Our taste buds and eating history are all different. So it’s super important to remember that what you experience when you pop that delicious broccoli in your mouth isn’t the same for others. You can’t know what it’s like for them so keep the judgement out of the equation.
2. Take the pressure off yourself.
One of my playgroup friends told me about a book that really helped her family. And mine. Basically the deal is that as the cook it’s your job to put appropriate food on the table.
And that’s it.
It’s then up to your eater (and his / her tummy) to decide how much of this to actually eat.
I’ve found this mindset shift super helpful. Because it’s no longer my responsibility to ‘get’ Fergal to eat his dinner. So I don’t stress if he leaves the table with an empty stomach. It’s his call.
Of course, you know that toddlers are super smart and as soon as you stop trying to ‘get them’ to do something they’re waay more likely to do it themselves.
3. Cook in bulk.
I have a dream that we sit down to eat the same thing as a family every night. But reality is Fergal and Finbar has his dinner at 6 and my Irishman and I eat after the boys are in bed. At this point Fergal and Finbar are tiny carb-lover whereas we’re the opposite so a one-size-suits-everyone meal isn’t happening.
Rather than cook two meals every night I’ve found cooking in bulk to be key!
If I cook a special meal for Fergal like his favourite Egg Fried Rice I make 2 or more servings for lunch or another dinner.

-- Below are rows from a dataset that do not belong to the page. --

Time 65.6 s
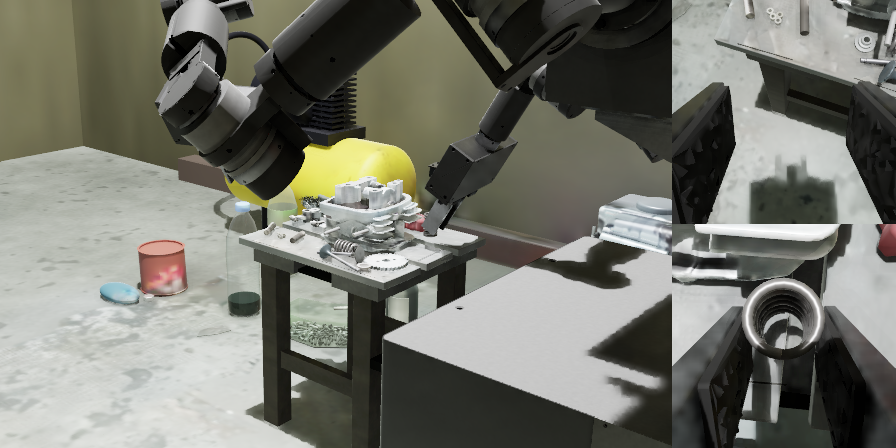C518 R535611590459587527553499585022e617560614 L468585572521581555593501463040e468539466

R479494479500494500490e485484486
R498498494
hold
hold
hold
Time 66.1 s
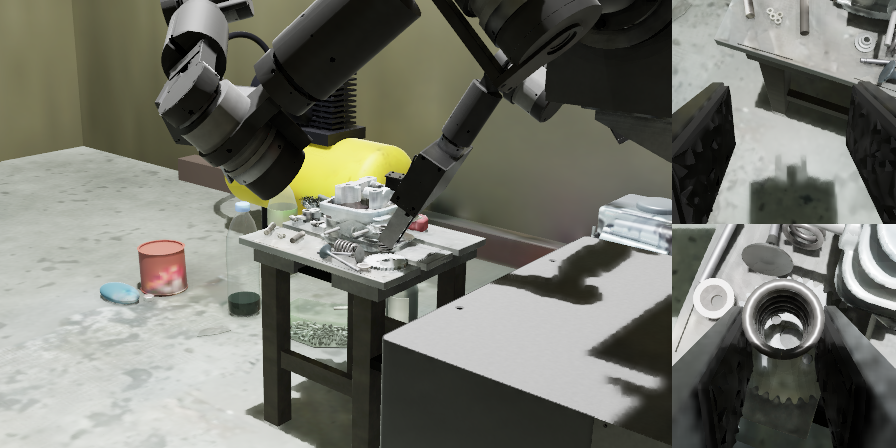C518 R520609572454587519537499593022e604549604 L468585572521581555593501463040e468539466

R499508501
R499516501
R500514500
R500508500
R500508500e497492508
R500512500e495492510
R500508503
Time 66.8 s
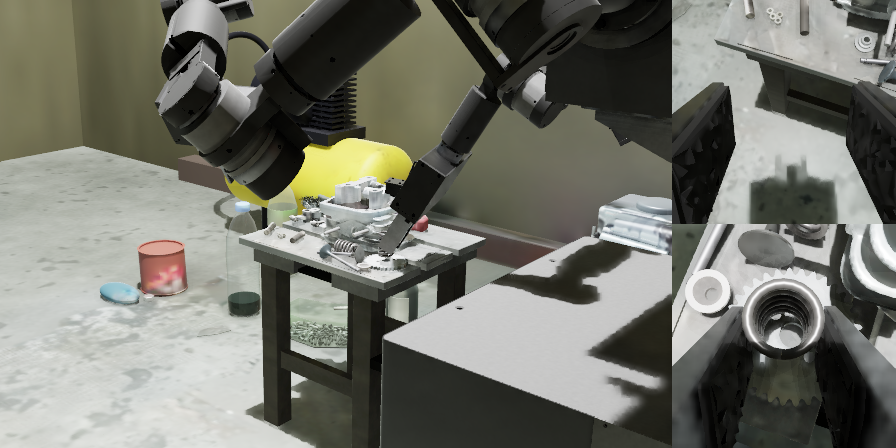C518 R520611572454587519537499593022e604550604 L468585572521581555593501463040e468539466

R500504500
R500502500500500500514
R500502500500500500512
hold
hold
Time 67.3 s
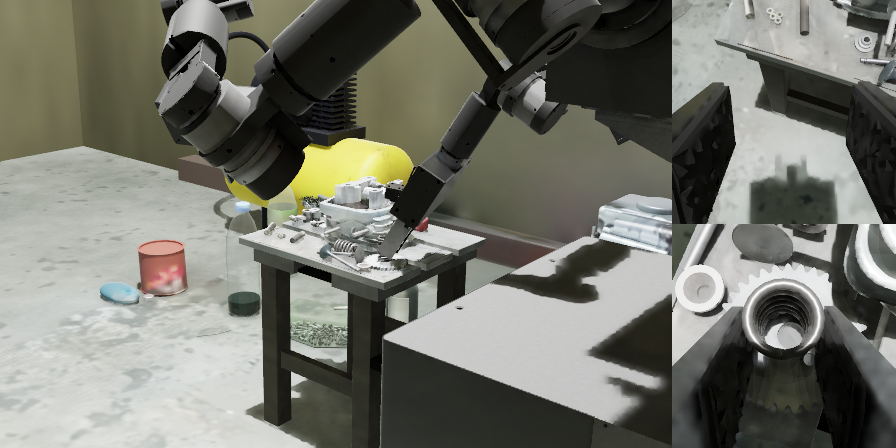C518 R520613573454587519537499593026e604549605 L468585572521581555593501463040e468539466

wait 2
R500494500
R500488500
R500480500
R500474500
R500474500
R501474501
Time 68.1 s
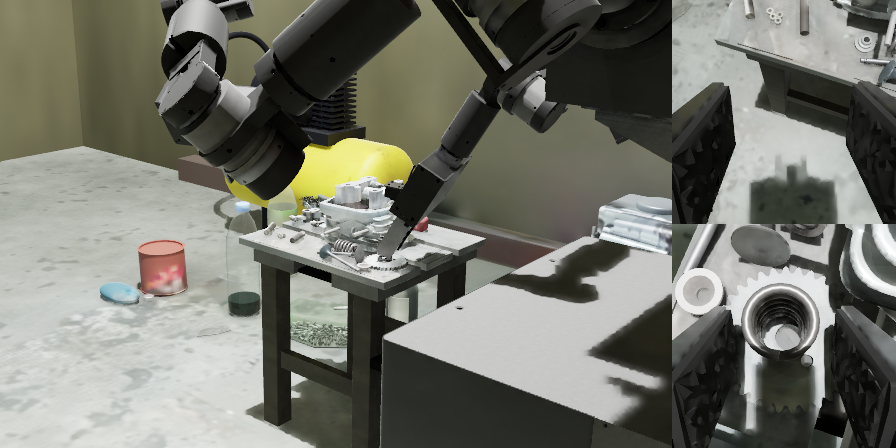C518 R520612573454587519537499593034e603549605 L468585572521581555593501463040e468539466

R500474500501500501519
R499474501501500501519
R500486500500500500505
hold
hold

Most nights I try and just add carbs to whatever we are having.
Again cooking in bulk really helps so I have a supply of cooked rice, quinoa, pasta, spuds or sweet potato to just heat and serve during the dinner scramble.
4. Keep trying.
As Winston Churchill said,
‘Never give in – never, never, never, never.’
Just keep offering a variety of food.
The thing to remember is it can take eight or so exposures before we enjoy some ingredients so persistence is required!
For more on this I recommend reading Jeffrey Steingarten’s book ‘The Man Who Ate Everything’ where he tells the story of his quest to overcome all his food dislikes.
My husband sometimes notices the low carb meals and sometimes doesn’t. The easiest solution I’ve found for this, since it generally happens after I’ve served up, is a box of crackers. That keeps him happy, fortunately. I wish I knew in advance when he’d want carbs and would then cook something for him. I really like a lot of your solutions to the different dietary needs.
I use crackers with my boys too Susan 🙂 Or cashews. They love cashews
Jules,
I do love the alternatives you provide with each recipe. It’s not a big deal when it’s just the two of us; however, when grandchildren stay with us, I felt like I had to cook multiple meals. These alternatives make life easier. Thank you!
Thanks for letting me know Teresa!
Always so great to get feedback on things you find helpful so I know what to do more of.